Unicode?

Im still studying c++.I heard about unicode (which will , hopefully, make me be able to use characters other than ascii characters.).What do you suggest me about it?Is there a library that I can use in C++ code?In some place I saw "ICU" but given website is down.

hanst99 (2869)

Avoid unicode. Of course it's good for a cross language application and stuff, but Unicode is very hard to deal with, and the standard library of C/C++ doesn't help you very much there. C++ has the char type wchar_t, but it's not really suitable to deal with Unicode characters because the size of wchar_t is not clearly defined (usually 16 bits, but you can't depend on that), whereas Unicode uses 32 bit characters. Also, Unicode is very problematic to deal with (e.g. the 'ä' of the german language can be written with one or two characters), so it's really an advanced topic you should usually avoid unless you are writing a browser or text editor or anything else that absolutely NEEDS to deal with Unicode characters.

Last edited on

filipe (1165)

whereas Unicode uses 32 bit characters

I'm not particularly familiar with the details of Unicode encondings, but I'm sure there are different sizes and even variable size in the context of a same enconding.
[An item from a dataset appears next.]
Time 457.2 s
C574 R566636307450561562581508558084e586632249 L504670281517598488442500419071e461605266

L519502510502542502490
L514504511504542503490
For instance, UTF-8 stores corresponding ASCII character in a single byte, making it backwards compatible with ASCII, but it may use up to 4 bytes for other characters.

Last edited on

hanst99 (2869)

Certainly, but Unicode characters are still addressed using 32 bit numbers. Just the encoding is slightly different. It doesn't make dealing with Unicode characters the least bit easier, rather this forces you to differentiate between ASCII, 2, 3 and 4 byte characters.

EDIT: Just to clarify, my little excourse about Unicode size was just to explain that wchar_t is compiler specific.